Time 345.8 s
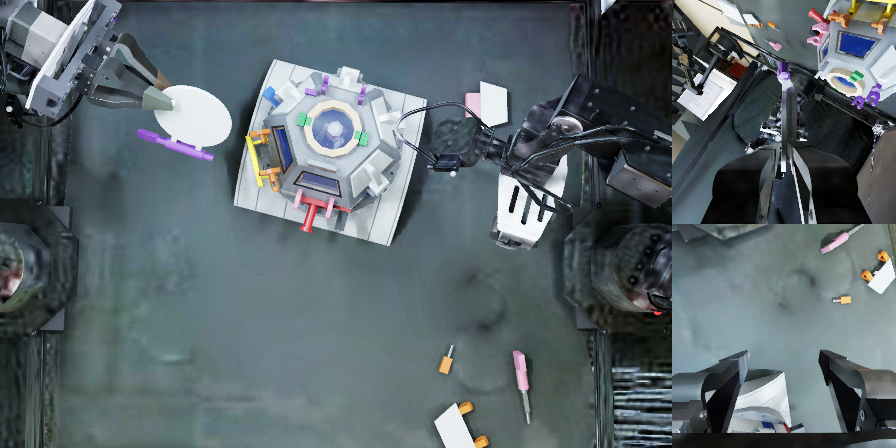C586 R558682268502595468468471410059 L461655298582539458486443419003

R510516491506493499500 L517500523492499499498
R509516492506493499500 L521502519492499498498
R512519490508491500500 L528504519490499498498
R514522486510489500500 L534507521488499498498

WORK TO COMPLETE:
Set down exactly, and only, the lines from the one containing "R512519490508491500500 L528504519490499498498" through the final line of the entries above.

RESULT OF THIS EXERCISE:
R512519490508491500500 L528504519490499498498
R514522486510489500500 L534507521488499498498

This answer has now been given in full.